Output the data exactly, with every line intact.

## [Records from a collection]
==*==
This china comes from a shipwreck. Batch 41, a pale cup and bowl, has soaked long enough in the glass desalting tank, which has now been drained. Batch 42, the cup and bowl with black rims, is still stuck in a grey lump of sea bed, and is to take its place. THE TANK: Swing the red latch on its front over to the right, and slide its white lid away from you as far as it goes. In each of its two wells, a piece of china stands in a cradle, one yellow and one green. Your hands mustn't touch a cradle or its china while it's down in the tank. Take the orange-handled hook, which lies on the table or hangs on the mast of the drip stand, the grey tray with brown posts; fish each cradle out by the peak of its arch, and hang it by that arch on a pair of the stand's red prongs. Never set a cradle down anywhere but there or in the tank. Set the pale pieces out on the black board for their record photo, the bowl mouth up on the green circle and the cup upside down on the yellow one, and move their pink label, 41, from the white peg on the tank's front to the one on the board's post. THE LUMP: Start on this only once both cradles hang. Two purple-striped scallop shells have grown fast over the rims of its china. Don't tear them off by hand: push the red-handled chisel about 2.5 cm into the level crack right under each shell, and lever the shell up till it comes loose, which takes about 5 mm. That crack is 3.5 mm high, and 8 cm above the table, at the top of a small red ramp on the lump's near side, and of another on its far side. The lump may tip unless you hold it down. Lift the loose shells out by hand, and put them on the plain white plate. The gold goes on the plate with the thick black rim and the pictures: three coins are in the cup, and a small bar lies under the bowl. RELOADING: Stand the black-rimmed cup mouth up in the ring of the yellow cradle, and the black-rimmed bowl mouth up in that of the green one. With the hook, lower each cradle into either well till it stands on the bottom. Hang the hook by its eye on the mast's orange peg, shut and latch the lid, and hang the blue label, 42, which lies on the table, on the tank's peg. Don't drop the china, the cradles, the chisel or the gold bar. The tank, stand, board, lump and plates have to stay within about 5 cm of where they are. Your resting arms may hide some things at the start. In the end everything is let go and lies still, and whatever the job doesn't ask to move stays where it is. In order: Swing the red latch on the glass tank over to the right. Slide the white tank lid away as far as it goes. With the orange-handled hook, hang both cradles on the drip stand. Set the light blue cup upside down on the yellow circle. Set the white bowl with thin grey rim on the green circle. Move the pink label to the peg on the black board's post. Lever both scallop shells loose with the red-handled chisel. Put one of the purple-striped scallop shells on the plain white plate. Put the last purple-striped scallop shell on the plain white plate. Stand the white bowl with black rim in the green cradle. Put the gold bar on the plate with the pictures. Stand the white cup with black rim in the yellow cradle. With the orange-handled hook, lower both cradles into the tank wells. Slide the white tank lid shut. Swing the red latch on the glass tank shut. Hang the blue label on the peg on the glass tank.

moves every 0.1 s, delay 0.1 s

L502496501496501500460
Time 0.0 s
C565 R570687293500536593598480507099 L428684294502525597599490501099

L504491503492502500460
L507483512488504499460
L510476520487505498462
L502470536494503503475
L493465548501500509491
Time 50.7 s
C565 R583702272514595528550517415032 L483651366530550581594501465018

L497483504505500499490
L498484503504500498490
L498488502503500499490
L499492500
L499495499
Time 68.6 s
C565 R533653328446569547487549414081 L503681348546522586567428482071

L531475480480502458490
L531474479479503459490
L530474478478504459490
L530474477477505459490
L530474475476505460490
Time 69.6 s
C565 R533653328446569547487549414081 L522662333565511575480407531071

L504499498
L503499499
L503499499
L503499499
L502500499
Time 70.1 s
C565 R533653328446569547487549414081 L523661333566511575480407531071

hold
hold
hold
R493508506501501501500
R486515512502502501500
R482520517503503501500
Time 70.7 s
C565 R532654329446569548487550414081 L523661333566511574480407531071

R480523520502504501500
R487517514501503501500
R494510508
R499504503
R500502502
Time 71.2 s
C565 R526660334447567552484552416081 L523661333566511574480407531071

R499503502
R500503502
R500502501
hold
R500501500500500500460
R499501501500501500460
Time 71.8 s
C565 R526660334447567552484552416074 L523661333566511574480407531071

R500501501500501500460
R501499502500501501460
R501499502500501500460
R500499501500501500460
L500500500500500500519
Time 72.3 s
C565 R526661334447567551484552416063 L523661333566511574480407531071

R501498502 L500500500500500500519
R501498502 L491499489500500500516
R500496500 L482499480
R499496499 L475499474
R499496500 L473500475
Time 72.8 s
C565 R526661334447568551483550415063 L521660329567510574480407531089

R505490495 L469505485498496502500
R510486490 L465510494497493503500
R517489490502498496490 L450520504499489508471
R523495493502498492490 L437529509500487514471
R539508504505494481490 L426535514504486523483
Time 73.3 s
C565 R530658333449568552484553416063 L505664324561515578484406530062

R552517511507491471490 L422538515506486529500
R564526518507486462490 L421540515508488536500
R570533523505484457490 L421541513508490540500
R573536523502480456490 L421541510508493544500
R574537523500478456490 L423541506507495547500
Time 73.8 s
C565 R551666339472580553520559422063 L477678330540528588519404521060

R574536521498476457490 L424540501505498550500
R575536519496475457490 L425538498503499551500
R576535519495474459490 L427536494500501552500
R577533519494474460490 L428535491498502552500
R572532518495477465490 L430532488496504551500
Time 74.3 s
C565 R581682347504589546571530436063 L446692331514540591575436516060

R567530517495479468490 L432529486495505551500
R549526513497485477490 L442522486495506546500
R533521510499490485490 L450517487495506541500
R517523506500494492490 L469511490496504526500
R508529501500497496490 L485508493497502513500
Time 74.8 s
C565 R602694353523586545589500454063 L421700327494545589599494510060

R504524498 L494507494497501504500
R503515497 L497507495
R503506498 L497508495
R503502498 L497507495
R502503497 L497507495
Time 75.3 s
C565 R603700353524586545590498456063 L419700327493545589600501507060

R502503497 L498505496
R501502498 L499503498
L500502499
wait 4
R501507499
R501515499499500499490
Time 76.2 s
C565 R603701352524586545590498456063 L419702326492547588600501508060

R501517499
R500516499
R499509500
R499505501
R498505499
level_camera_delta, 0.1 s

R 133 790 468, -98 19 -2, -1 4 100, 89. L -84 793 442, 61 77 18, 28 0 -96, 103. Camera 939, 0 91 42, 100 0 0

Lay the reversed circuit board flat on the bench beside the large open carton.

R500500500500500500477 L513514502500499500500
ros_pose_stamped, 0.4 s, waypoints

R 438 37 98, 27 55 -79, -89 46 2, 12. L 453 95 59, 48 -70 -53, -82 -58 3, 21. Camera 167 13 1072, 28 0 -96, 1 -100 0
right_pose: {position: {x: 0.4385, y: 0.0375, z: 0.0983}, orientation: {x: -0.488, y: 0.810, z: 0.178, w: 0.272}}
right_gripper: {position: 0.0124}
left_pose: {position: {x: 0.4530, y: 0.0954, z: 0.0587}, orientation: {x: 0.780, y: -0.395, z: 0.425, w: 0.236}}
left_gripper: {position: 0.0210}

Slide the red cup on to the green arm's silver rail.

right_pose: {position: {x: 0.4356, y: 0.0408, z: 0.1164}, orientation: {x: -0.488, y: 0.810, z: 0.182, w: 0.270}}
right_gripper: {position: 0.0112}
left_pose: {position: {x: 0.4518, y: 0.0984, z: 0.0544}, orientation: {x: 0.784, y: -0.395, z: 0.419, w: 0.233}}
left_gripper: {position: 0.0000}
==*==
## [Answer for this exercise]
This china comes from a shipwreck. Batch 41, a pale cup and bowl, has soaked long enough in the glass desalting tank, which has now been drained. Batch 42, the cup and bowl with black rims, is still stuck in a grey lump of sea bed, and is to take its place. THE TANK: Swing the red latch on its front over to the right, and slide its white lid away from you as far as it goes. In each of its two wells, a piece of china stands in a cradle, one yellow and one green. Your hands mustn't touch a cradle or its china while it's down in the tank. Take the orange-handled hook, which lies on the table or hangs on the mast of the drip stand, the grey tray with brown posts; fish each cradle out by the peak of its arch, and hang it by that arch on a pair of the stand's red prongs. Never set a cradle down anywhere but there or in the tank. Set the pale pieces out on the black board for their record photo, the bowl mouth up on the green circle and the cup upside down on the yellow one, and move their pink label, 41, from the white peg on the tank's front to the one on the board's post. THE LUMP: Start on this only once both cradles hang. Two purple-striped scallop shells have grown fast over the rims of its china. Don't tear them off by hand: push the red-handled chisel about 2.5 cm into the level crack right under each shell, and lever the shell up till it comes loose, which takes about 5 mm. That crack is 3.5 mm high, and 8 cm above the table, at the top of a small red ramp on the lump's near side, and of another on its far side. The lump may tip unless you hold it down. Lift the loose shells out by hand, and put them on the plain white plate. The gold goes on the plate with the thick black rim and the pictures: three coins are in the cup, and a small bar lies under the bowl. RELOADING: Stand the black-rimmed cup mouth up in the ring of the yellow cradle, and the black-rimmed bowl mouth up in that of the green one. With the hook, lower each cradle into either well till it stands on the bottom. Hang the hook by its eye on the mast's orange peg, shut and latch the lid, and hang the blue label, 42, which lies on the table, on the tank's peg. Don't drop the china, the cradles, the chisel or the gold bar. The tank, stand, board, lump and plates have to stay within about 5 cm of where they are. Your resting arms may hide some things at the start. In the end everything is let go and lies still, and whatever the job doesn't ask to move stays where it is. In order: Swing the red latch on the glass tank over to the right. Slide the white tank lid away as far as it goes. With the orange-handled hook, hang both cradles on the drip stand. Set the light blue cup upside down on the yellow circle. Set the white bowl with thin grey rim on the green circle. Move the pink label to the peg on the black board's post. Lever both scallop shells loose with the red-handled chisel. Put one of the purple-striped scallop shells on the plain white plate. Put the last purple-striped scallop shell on the plain white plate. Stand the white bowl with black rim in the green cradle. Put the gold bar on the plate with the pictures. Stand the white cup with black rim in the yellow cradle. With the orange-handled hook, lower both cradles into the tank wells. Slide the white tank lid shut. Swing the red latch on the glass tank shut. Hang the blue label on the peg on the glass tank.

moves every 0.1 s, delay 0.1 s

L502496501496501500460
Time 0.0 s
C565 R570687293500536593598480507099 L428684294502525597599490501099

L504491503492502500460
L507483512488504499460
L510476520487505498462
L502470536494503503475
L493465548501500509491
Time 50.7 s
C565 R583702272514595528550517415032 L483651366530550581594501465018

L497483504505500499490
L498484503504500498490
L498488502503500499490
L499492500
L499495499
Time 68.6 s
C565 R533653328446569547487549414081 L503681348546522586567428482071

L531475480480502458490
L531474479479503459490
L530474478478504459490
L530474477477505459490
L530474475476505460490
Time 69.6 s
C565 R533653328446569547487549414081 L522662333565511575480407531071

L504499498
L503499499
L503499499
L503499499
L502500499
Time 70.1 s
C565 R533653328446569547487549414081 L523661333566511575480407531071

hold
hold
hold
R493508506501501501500
R486515512502502501500
R482520517503503501500
Time 70.7 s
C565 R532654329446569548487550414081 L523661333566511574480407531071

R480523520502504501500
R487517514501503501500
R494510508
R499504503
R500502502
Time 71.2 s
C565 R526660334447567552484552416081 L523661333566511574480407531071

R499503502
R500503502
R500502501
hold
R500501500500500500460
R499501501500501500460
Time 71.8 s
C565 R526660334447567552484552416074 L523661333566511574480407531071

R500501501500501500460
R501499502500501501460
R501499502500501500460
R500499501500501500460
L500500500500500500519
Time 72.3 s
C565 R526661334447567551484552416063 L523661333566511574480407531071

R501498502 L500500500500500500519
R501498502 L491499489500500500516
R500496500 L482499480
R499496499 L475499474
R499496500 L473500475
Time 72.8 s
C565 R526661334447568551483550415063 L521660329567510574480407531089

R505490495 L469505485498496502500
R510486490 L465510494497493503500
R517489490502498496490 L450520504499489508471
R523495493502498492490 L437529509500487514471
R539508504505494481490 L426535514504486523483
Time 73.3 s
C565 R530658333449568552484553416063 L505664324561515578484406530062

R552517511507491471490 L422538515506486529500
R564526518507486462490 L421540515508488536500
R570533523505484457490 L421541513508490540500
R573536523502480456490 L421541510508493544500
R574537523500478456490 L423541506507495547500
Time 73.8 s
C565 R551666339472580553520559422063 L477678330540528588519404521060

R574536521498476457490 L424540501505498550500
R575536519496475457490 L425538498503499551500
R576535519495474459490 L427536494500501552500
R577533519494474460490 L428535491498502552500
R572532518495477465490 L430532488496504551500
Time 74.3 s
C565 R581682347504589546571530436063 L446692331514540591575436516060

R567530517495479468490 L432529486495505551500
R549526513497485477490 L442522486495506546500
R533521510499490485490 L450517487495506541500
R517523506500494492490 L469511490496504526500
R508529501500497496490 L485508493497502513500
Time 74.8 s
C565 R602694353523586545589500454063 L421700327494545589599494510060

R504524498 L494507494497501504500
R503515497 L497507495
R503506498 L497508495
R503502498 L497507495
R502503497 L497507495
Time 75.3 s
C565 R603700353524586545590498456063 L419700327493545589600501507060

R502503497 L498505496
R501502498 L499503498
L500502499
wait 4
R501507499
R501515499499500499490
Time 76.2 s
C565 R603701352524586545590498456063 L419702326492547588600501508060

R501517499
R500516499
R499509500
R499505501
R498505499
level_camera_delta, 0.1 s

R 133 790 468, -98 19 -2, -1 4 100, 89. L -84 793 442, 61 77 18, 28 0 -96, 103. Camera 939, 0 91 42, 100 0 0

Lay the reversed circuit board flat on the bench beside the large open carton.

R500500500500500500477 L513514502500499500500
ros_pose_stamped, 0.4 s, waypoints

R 438 37 98, 27 55 -79, -89 46 2, 12. L 453 95 59, 48 -70 -53, -82 -58 3, 21. Camera 167 13 1072, 28 0 -96, 1 -100 0
right_pose: {position: {x: 0.4385, y: 0.0375, z: 0.0983}, orientation: {x: -0.488, y: 0.810, z: 0.178, w: 0.272}}
right_gripper: {position: 0.0124}
left_pose: {position: {x: 0.4530, y: 0.0954, z: 0.0587}, orientation: {x: 0.780, y: -0.395, z: 0.425, w: 0.236}}
left_gripper: {position: 0.0210}

Slide the red cup on to the green arm's silver rail.

right_pose: {position: {x: 0.4356, y: 0.0408, z: 0.1164}, orientation: {x: -0.488, y: 0.810, z: 0.182, w: 0.270}}
right_gripper: {position: 0.0112}
left_pose: {position: {x: 0.4518, y: 0.0984, z: 0.0544}, orientation: {x: 0.784, y: -0.395, z: 0.419, w: 0.233}}
left_gripper: {position: 0.0000}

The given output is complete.